Русские военные советники помогали Менелику в строительстве империи и дальше. Гусарский корнет Александр Булатович стал первым европейцем, пересекшим эфиопскую провинцию Каффа, а затем помогал негусу в его войнах с итальянцами и непокорными племенами. Булатович, автор прекрасной книги «С войсками Менелика II» был предметом восхищения Гумилёва, который старался повторить его путь.
Стихи Гумилёва об Африке — не колониалистские, а совсем напротив, направленные против колониальной агрессии итальянцев, и весьма кровожадные.
Носороги топчут наше дурро,
Обезьяны обрывают смоквы,
Хуже обезьян и носорогов
Белые бродяги итальянцы…
Кто добудет в битве больше ружей,
Кто зарежет больше итальянцев,
Люди назовут того ашкером
Самой белой лошади негуса.
Гумилёв первый раз оказался в Абиссинии в 1909 году. Подлинные причины и силы, которые его туда привели, остаются до сих пор загадочными. Часто высказываются предположения, что поэт был связан с работавшей все эти годы в Абиссинии русской разведкой. Ничего невозможного в этом нет, но доказать тут что-либо трудно.
Гумилёв побывал на приеме у престарелого негуса Мене-лика II, подружился с Евгением Сениговым, военным и художником, перешедшим на эфиопскую службу русским, занимавшим крупную должность в провинции Каффа. Это он «старый бродяга в Аддис-Абебе» из стихотворения «Мои читатели».
Вместе с Сениговым Гумилев принимал участие в подавлении мятежа мусульманских сомалийских племен.
Завтра мы встретимся и узнаем,
Кому быть властителем этих мест.
Им помогает чёрный камень,
Нам — золотой нательный крест.
Пишущий об Африке Гумилёв, конечно, имперский поэт. Но поет он не европейские колониальные империи, а самобытную африканскую Абиссинскую Империю. Он показывает драму эфиопской истории, когда страна христианских поэтов и богословов превратилась в воинственную суровую империю.
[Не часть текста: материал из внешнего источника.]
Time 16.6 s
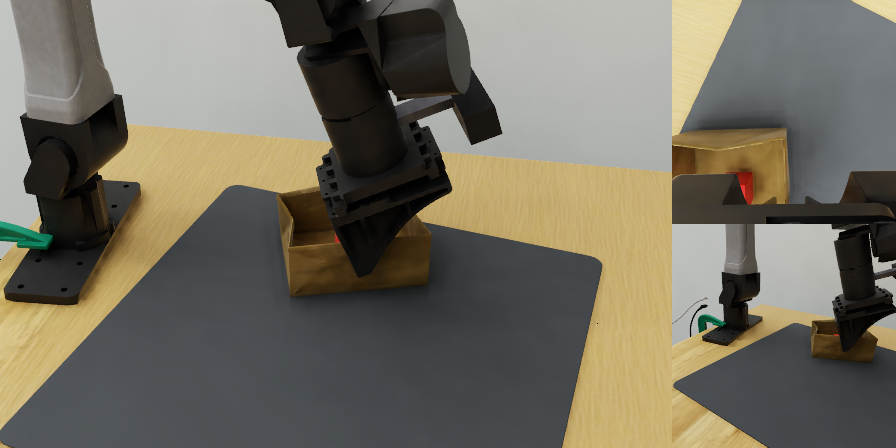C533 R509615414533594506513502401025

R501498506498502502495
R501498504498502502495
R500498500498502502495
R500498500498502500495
Абиссинец поет, и рыдает багана,
Воскрешая минувшее, полное чар;
Было время, когда перед озером Тана
Королевской столицей взносился Гондар.
Под платанами спорил о Боге ученый,
Вдруг пленяя толпу благозвучным стихом,
Живописцы писали царя Соломона
Меж царицею Савской и ласковым львом.
Но, поверив Шоанской изысканной лести,
Из старинной отчизны поэтов и роз
Мудрый слон Абиссинии, негус Негести,
В каменистую Шоа свой трон перенес.
В Шоа воины хитры, жестоки и грубы,
Курят трубки и пьют опьяняющий тэдж,
Любят слушать одни барабаны да трубы,
Мазать маслом ружье, да оттачивать меч.